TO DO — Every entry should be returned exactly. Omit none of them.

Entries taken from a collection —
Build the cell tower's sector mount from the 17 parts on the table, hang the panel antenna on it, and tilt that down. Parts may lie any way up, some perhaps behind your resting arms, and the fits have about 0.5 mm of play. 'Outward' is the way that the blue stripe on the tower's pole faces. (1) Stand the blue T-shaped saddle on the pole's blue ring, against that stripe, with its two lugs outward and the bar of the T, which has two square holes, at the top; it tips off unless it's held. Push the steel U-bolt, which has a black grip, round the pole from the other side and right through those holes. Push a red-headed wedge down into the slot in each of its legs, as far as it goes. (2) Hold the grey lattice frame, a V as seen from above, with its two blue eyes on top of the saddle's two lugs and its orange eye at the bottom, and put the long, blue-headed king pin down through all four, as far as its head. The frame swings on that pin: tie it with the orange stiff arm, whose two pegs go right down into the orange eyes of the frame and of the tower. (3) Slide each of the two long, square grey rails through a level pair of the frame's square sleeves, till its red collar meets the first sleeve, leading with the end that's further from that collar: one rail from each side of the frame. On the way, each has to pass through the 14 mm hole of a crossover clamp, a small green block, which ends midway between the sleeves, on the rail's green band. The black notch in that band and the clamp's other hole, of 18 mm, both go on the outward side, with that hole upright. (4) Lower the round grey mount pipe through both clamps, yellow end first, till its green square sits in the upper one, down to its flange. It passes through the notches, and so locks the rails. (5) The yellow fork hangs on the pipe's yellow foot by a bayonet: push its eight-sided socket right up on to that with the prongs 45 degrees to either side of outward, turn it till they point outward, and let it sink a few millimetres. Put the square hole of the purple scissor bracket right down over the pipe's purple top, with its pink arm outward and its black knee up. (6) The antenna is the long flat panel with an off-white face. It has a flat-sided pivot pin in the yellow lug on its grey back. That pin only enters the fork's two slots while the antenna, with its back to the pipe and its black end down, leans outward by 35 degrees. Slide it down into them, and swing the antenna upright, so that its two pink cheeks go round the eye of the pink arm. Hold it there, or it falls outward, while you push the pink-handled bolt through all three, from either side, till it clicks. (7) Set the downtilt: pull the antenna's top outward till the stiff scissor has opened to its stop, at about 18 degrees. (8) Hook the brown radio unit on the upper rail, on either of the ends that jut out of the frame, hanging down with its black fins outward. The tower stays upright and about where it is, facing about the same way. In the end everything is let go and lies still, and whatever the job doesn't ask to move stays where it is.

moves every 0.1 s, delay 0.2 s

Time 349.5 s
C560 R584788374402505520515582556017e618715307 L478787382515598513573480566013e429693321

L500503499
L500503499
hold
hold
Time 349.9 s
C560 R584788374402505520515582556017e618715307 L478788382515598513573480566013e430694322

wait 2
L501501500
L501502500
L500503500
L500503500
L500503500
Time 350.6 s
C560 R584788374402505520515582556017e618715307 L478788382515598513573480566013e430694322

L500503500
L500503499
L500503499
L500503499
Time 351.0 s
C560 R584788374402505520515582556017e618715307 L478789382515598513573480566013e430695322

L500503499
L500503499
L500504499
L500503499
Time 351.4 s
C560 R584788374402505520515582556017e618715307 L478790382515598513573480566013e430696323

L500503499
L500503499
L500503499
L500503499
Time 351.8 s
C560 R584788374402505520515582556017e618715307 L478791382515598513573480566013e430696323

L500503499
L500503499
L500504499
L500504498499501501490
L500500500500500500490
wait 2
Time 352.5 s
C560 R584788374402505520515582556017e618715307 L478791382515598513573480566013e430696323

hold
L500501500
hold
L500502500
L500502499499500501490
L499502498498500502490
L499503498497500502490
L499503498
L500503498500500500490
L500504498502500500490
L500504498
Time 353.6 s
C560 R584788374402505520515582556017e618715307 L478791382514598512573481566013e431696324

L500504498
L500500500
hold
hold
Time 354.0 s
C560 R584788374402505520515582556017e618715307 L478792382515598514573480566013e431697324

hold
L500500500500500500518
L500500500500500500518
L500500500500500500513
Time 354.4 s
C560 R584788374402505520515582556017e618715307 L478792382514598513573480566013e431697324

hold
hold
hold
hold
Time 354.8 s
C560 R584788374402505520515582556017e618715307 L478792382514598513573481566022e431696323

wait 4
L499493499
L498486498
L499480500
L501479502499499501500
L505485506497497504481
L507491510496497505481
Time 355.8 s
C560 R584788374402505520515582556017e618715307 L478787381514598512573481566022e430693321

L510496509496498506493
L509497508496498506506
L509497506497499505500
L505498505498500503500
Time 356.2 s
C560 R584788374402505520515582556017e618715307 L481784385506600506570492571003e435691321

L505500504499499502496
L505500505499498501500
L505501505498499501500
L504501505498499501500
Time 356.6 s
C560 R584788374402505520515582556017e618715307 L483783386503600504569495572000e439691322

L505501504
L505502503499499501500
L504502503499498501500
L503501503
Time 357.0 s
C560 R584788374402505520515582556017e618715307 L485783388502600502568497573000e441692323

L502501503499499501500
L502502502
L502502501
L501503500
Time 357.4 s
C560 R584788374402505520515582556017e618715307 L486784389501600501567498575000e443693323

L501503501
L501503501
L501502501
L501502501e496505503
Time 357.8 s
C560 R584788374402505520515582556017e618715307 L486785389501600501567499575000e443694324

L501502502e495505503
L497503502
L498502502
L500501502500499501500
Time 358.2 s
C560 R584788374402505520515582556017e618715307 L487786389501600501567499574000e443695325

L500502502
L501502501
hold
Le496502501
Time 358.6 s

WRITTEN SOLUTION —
Build the cell tower's sector mount from the 17 parts on the table, hang the panel antenna on it, and tilt that down. Parts may lie any way up, some perhaps behind your resting arms, and the fits have about 0.5 mm of play. 'Outward' is the way that the blue stripe on the tower's pole faces. (1) Stand the blue T-shaped saddle on the pole's blue ring, against that stripe, with its two lugs outward and the bar of the T, which has two square holes, at the top; it tips off unless it's held. Push the steel U-bolt, which has a black grip, round the pole from the other side and right through those holes. Push a red-headed wedge down into the slot in each of its legs, as far as it goes. (2) Hold the grey lattice frame, a V as seen from above, with its two blue eyes on top of the saddle's two lugs and its orange eye at the bottom, and put the long, blue-headed king pin down through all four, as far as its head. The frame swings on that pin: tie it with the orange stiff arm, whose two pegs go right down into the orange eyes of the frame and of the tower. (3) Slide each of the two long, square grey rails through a level pair of the frame's square sleeves, till its red collar meets the first sleeve, leading with the end that's further from that collar: one rail from each side of the frame. On the way, each has to pass through the 14 mm hole of a crossover clamp, a small green block, which ends midway between the sleeves, on the rail's green band. The black notch in that band and the clamp's other hole, of 18 mm, both go on the outward side, with that hole upright. (4) Lower the round grey mount pipe through both clamps, yellow end first, till its green square sits in the upper one, down to its flange. It passes through the notches, and so locks the rails. (5) The yellow fork hangs on the pipe's yellow foot by a bayonet: push its eight-sided socket right up on to that with the prongs 45 degrees to either side of outward, turn it till they point outward, and let it sink a few millimetres. Put the square hole of the purple scissor bracket right down over the pipe's purple top, with its pink arm outward and its black knee up. (6) The antenna is the long flat panel with an off-white face. It has a flat-sided pivot pin in the yellow lug on its grey back. That pin only enters the fork's two slots while the antenna, with its back to the pipe and its black end down, leans outward by 35 degrees. Slide it down into them, and swing the antenna upright, so that its two pink cheeks go round the eye of the pink arm. Hold it there, or it falls outward, while you push the pink-handled bolt through all three, from either side, till it clicks. (7) Set the downtilt: pull the antenna's top outward till the stiff scissor has opened to its stop, at about 18 degrees. (8) Hook the brown radio unit on the upper rail, on either of the ends that jut out of the frame, hanging down with its black fins outward. The tower stays upright and about where it is, facing about the same way. In the end everything is let go and lies still, and whatever the job doesn't ask to move stays where it is.

moves every 0.1 s, delay 0.2 s

Time 349.5 s
C560 R584788374402505520515582556017e618715307 L478787382515598513573480566013e429693321

L500503499
L500503499
hold
hold
Time 349.9 s
C560 R584788374402505520515582556017e618715307 L478788382515598513573480566013e430694322

wait 2
L501501500
L501502500
L500503500
L500503500
L500503500
Time 350.6 s
C560 R584788374402505520515582556017e618715307 L478788382515598513573480566013e430694322

L500503500
L500503499
L500503499
L500503499
Time 351.0 s
C560 R584788374402505520515582556017e618715307 L478789382515598513573480566013e430695322

L500503499
L500503499
L500504499
L500503499
Time 351.4 s
C560 R584788374402505520515582556017e618715307 L478790382515598513573480566013e430696323

L500503499
L500503499
L500503499
L500503499
Time 351.8 s
C560 R584788374402505520515582556017e618715307 L478791382515598513573480566013e430696323

L500503499
L500503499
L500504499
L500504498499501501490
L500500500500500500490
wait 2
Time 352.5 s
C560 R584788374402505520515582556017e618715307 L478791382515598513573480566013e430696323

hold
L500501500
hold
L500502500
L500502499499500501490
L499502498498500502490
L499503498497500502490
L499503498
L500503498500500500490
L500504498502500500490
L500504498
Time 353.6 s
C560 R584788374402505520515582556017e618715307 L478791382514598512573481566013e431696324

L500504498
L500500500
hold
hold
Time 354.0 s
C560 R584788374402505520515582556017e618715307 L478792382515598514573480566013e431697324

hold
L500500500500500500518
L500500500500500500518
L500500500500500500513
Time 354.4 s
C560 R584788374402505520515582556017e618715307 L478792382514598513573480566013e431697324

hold
hold
hold
hold
Time 354.8 s
C560 R584788374402505520515582556017e618715307 L478792382514598513573481566022e431696323

wait 4
L499493499
L498486498
L499480500
L501479502499499501500
L505485506497497504481
L507491510496497505481
Time 355.8 s
C560 R584788374402505520515582556017e618715307 L478787381514598512573481566022e430693321

L510496509496498506493
L509497508496498506506
L509497506497499505500
L505498505498500503500
Time 356.2 s
C560 R584788374402505520515582556017e618715307 L481784385506600506570492571003e435691321

L505500504499499502496
L505500505499498501500
L505501505498499501500
L504501505498499501500
Time 356.6 s
C560 R584788374402505520515582556017e618715307 L483783386503600504569495572000e439691322

L505501504
L505502503499499501500
L504502503499498501500
L503501503
Time 357.0 s
C560 R584788374402505520515582556017e618715307 L485783388502600502568497573000e441692323

L502501503499499501500
L502502502
L502502501
L501503500
Time 357.4 s
C560 R584788374402505520515582556017e618715307 L486784389501600501567498575000e443693323

L501503501
L501503501
L501502501
L501502501e496505503
Time 357.8 s
C560 R584788374402505520515582556017e618715307 L486785389501600501567499575000e443694324

L501502502e495505503
L497503502
L498502502
L500501502500499501500
Time 358.2 s
C560 R584788374402505520515582556017e618715307 L487786389501600501567499574000e443695325

L500502502
L501502501
hold
Le496502501
Time 358.6 s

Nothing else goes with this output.